Most of the guides I've found say to cast the IPrincipal object to your object. I get an invalid cast exception every time though. What am I doing wrong?
MyUserData
public class MyUserData
{
public long UserId { get; set; }
public string Username { get; set; }
public bool IsSuperUser { get; set; }
public string UnitCode { get; set; }
public string EmailAddress { get; set; }
public List<string> Roles { get; set; }
// Serialize
public override string ToString()
{
JavaScriptSerializer serializer = new JavaScriptSerializer();
string result = serializer.Serialize(this);
return result;
}
// Deserialize
public static MyUserData FromString(string text)
{
JavaScriptSerializer serializer = new JavaScriptSerializer();
return serializer.Deserialize<MyUserData>(text);
}
}
CustomPlatformPrincipal
public class MyCustomPrincipal : IPrincipal
{
public MyUserData MyUserData { get; set; }
public IIdentity Identity { get; private set; }
public MyCustomPrincipal(MyUserData myUserData)
{
MyUserData = myUserData;
Identity = new GenericIdentity(myUserData.Username);
}
public bool IsInRole(string role)
{
return MyUserData.Roles.Contains(role);
}
}
Global.asax.cs
protected void Application_AuthenticateRequest(Object sender, EventArgs e)
{
HttpCookie authCookie = Context.Request.Cookies[FormsAuthentication.FormsCookieName];
if (authCookie == null || authCookie.Value == "")
{
return;
}
FormsAuthenticationTicket authTicket;
try
{
authTicket = FormsAuthentication.Decrypt(authCookie.Value);
}
catch
{
return;
}
if (Context.User != null)
{
// the from string deserializes the data
MyUserData myUserData = MyUserData.FromString(authTicket.UserData);
Context.User = new MyCustomPrincipal(myUserData);
}
}
My Page
var myUserData = ((MyCustomPrincipal)(HttpContext.Current.User)).MyUserData;
// invalid cast exception (can't cast IPrincipal to MyCustomPrincipal)
Article I was following: http://primaryobjects.com/CMS/Article147.aspx
So it seems the only way I could get my data is to decrypt the auth cookie, then deserialize the authCookie's userData string.
Any suggestions?
Update
Tried following the suggestions on this SO question: Implementing a Custom Identity and IPrincipal in MVC
Code is below, but it didn't work.
[Serializable]
public class MyCustomPrincipal : IPrincipal, ISerializable
{
public CustomUserData CustomUserData { get; set; }
public IIdentity Identity { get; private set; }
//public MyCustomPrincipal (IIdentity identity) { Identity = identity; }
public MyCustomPrincipal(CustomUserData customUserData)
{
CustomUserData = customUserData;
Identity = new GenericIdentity(customUserData.Username);
}
public bool IsInRole(string role)
{
return PlatformUserData.Roles.Contains(role);
}
public void GetObjectData(SerializationInfo info, StreamingContext context)
{
if (context.State == StreamingContextStates.CrossAppDomain)
{
MyCustomPrincipal principal = new MyCustomPrincipal (this.CustomUserData );
info.SetType(principal.GetType());
System.Reflection.MemberInfo[] serializableMembers;
object[] serializableValues;
serializableMembers = FormatterServices.GetSerializableMembers(principal.GetType());
serializableValues = FormatterServices.GetObjectData(principal, serializableMembers);
for (int i = 0; i < serializableMembers.Length; i++)
{
info.AddValue(serializableMembers[i].Name, serializableValues[i]);
}
}
else
{
throw new InvalidOperationException("Serialization not supported");
}
}
}
Did you run in the debug mode?

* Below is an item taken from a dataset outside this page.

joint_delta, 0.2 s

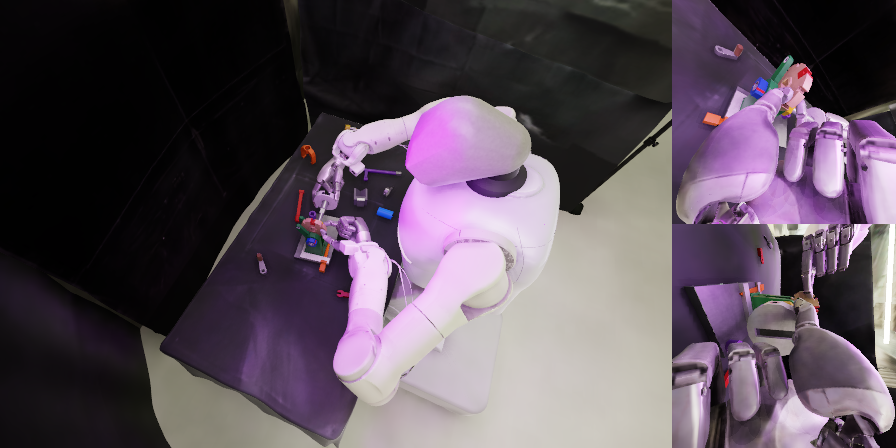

You can put break point on HttpContext.Current.User, you will see what type the user was at that moment.
And from your Application_AuthenticateRequest method, there is no guarantee that the User will be your expected type. There are many exit points before reaching your custom type setup.
Even this code: Context.User != null. It was wrong with your expectation. I have not gone through the detail of the Context.User, however, in term of your context, you were expecting the Context.User was your custom user. So the valid check should be:
var custom = Context.Current as MyCustomPrinciple;
if(custom == null)
{
// Your construct code here.
}
My strongly suggestion is: you need to go in debug mode, to see exactly what was going on.